C'était une fin d'après-midi de mai. En mai, il est censé faire beau, mais cette année, il semblerait que le printemps avait du mal à pointer le bout de son nez. Il se faisait attendre, le coquin, distribuant les rayons de soleilau compte-goutte, par-ci par là, un jour de lumière, tous les autres de la semaine pluvieux. Changement climatique ou non, elle en avait ras le bol de ce voile qui semblait être tombé sur Toulouse, comme un espèce de filtre photo en noir et blanc qui avait le don de teinter la vie d'un accent morose. 

Cet après-midi elle se retrouvait donc à traîner derrière elle comme un boulet ce manque d'entrain, d'appétence qui en fait ne s'apparentait pas qu'au temps, mais à sa vie toute entière. 

Et voilà qu'elle reçu un appel, appel à la vie. C'était une amie, au bout du fil. Ou plutôt une voisine qui avait, il se trouve, besoin d'aide pour déplacer un meuble trop lourd pour son dos, que l'âge avait érodé. Et voilà qu'elle décuvrit cet endroit de nulle part, cet endroit un peu bizarre et en même temps si familier, dont beaucoup de personnes âgées ont le secret. Mme Michu ne dérogeait pas à la règle des petites poupées dans des vitrines où étaient empilées des assiettes qui servaient une fois l'an pour le repas du 25 décembre à midi et le repas d'anniversaire. 

Des petites poupées agrémentées de leurs naperons brodés prenant peu à peu la poussière au fil des visites de plus en plus espacées de la famille et des amis. Le canapé lui aussi était presque entièrement recouvert de naperons de tailles néanmoins plus grandes, prêt à acceuillir n'importe quel individu s'aventurant dans l'antre de la vieille dame. Canapé suivi de près par sa table en bois vernie et sculptée, dont les pieds avaient subi les affres de Roufiot, le chien de Mme Michu et dont la niche ne se tenait pas loin non plus du canapé.

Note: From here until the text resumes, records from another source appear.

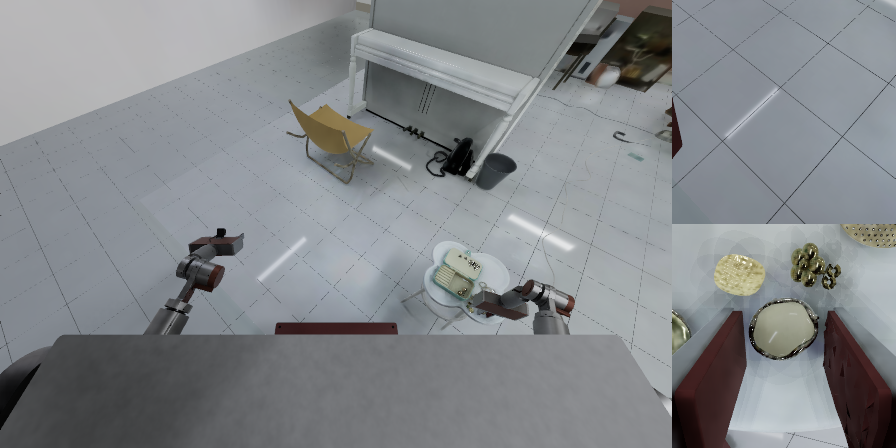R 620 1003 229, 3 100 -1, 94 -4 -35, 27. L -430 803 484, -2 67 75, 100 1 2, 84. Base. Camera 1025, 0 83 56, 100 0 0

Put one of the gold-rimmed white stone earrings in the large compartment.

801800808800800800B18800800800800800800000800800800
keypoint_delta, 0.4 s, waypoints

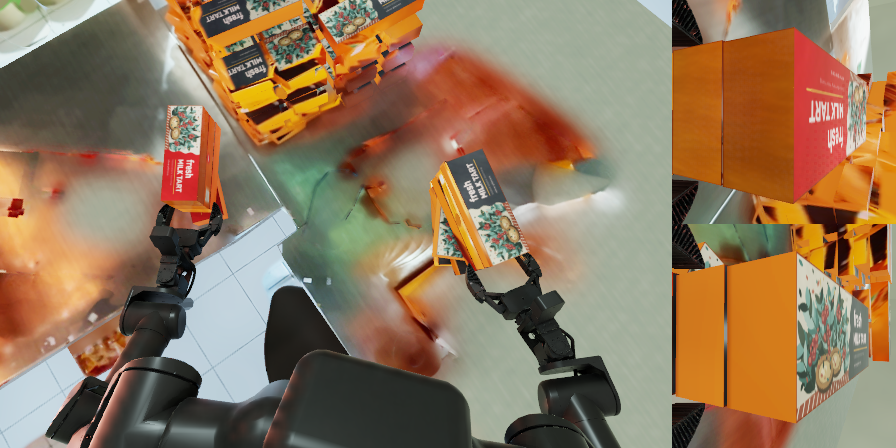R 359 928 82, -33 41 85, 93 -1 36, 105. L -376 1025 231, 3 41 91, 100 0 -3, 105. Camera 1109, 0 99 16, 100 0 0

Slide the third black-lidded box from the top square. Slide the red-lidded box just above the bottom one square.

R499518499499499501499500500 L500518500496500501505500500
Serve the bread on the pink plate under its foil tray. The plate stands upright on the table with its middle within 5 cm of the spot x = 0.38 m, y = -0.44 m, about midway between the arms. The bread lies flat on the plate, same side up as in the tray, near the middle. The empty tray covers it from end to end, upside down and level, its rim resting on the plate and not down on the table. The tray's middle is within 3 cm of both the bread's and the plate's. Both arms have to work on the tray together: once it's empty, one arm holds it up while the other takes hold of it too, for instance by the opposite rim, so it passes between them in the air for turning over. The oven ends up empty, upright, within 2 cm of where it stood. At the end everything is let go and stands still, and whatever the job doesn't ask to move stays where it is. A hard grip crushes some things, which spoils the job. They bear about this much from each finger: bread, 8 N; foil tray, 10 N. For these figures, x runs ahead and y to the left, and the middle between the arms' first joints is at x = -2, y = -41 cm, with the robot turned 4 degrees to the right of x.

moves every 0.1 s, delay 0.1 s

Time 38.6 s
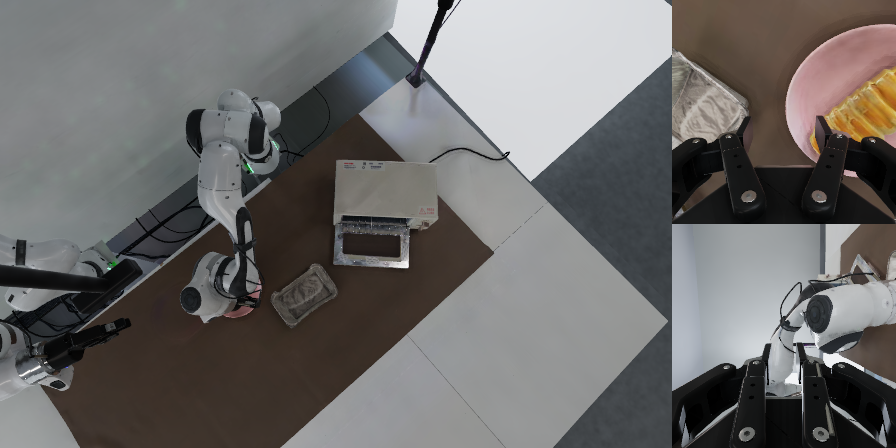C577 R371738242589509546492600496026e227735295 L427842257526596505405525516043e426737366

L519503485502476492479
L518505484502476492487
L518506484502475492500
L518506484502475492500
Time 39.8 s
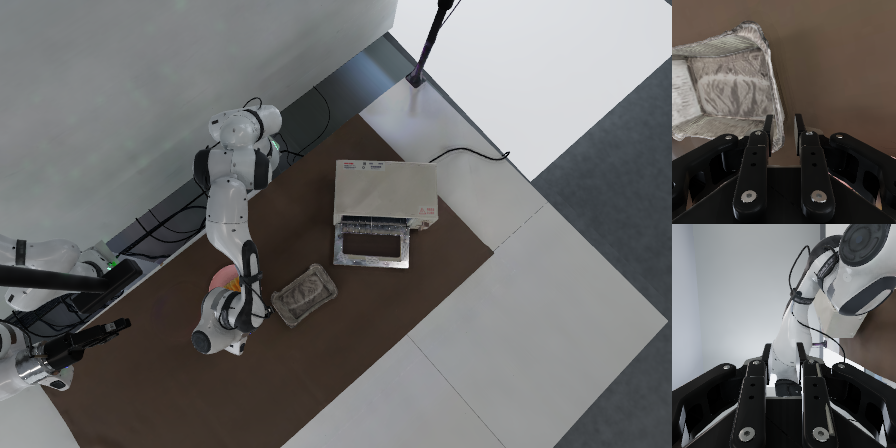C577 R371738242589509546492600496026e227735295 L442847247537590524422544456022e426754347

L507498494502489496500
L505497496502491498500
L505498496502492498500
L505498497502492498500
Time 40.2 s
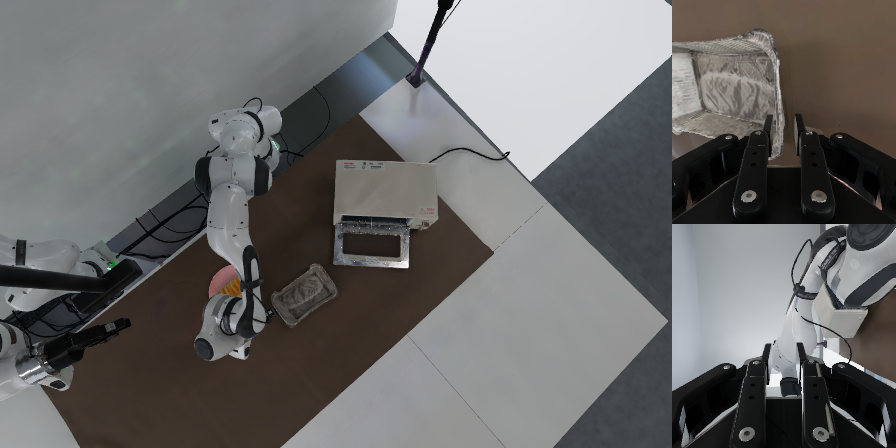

Les portraits aux aussi se tenaient les uns à côté des autres sur le mur opposé, toute cette marmaille se tenait chaud dans la mémoire de Mme Michu, entre les ailleux, les parents, les enfants et les petits enfants. Une promiscuité qui avait tout d'une petite maison de poupée dans laquelle il faisait bon de retrouver Mme Michu, le temps d'un café.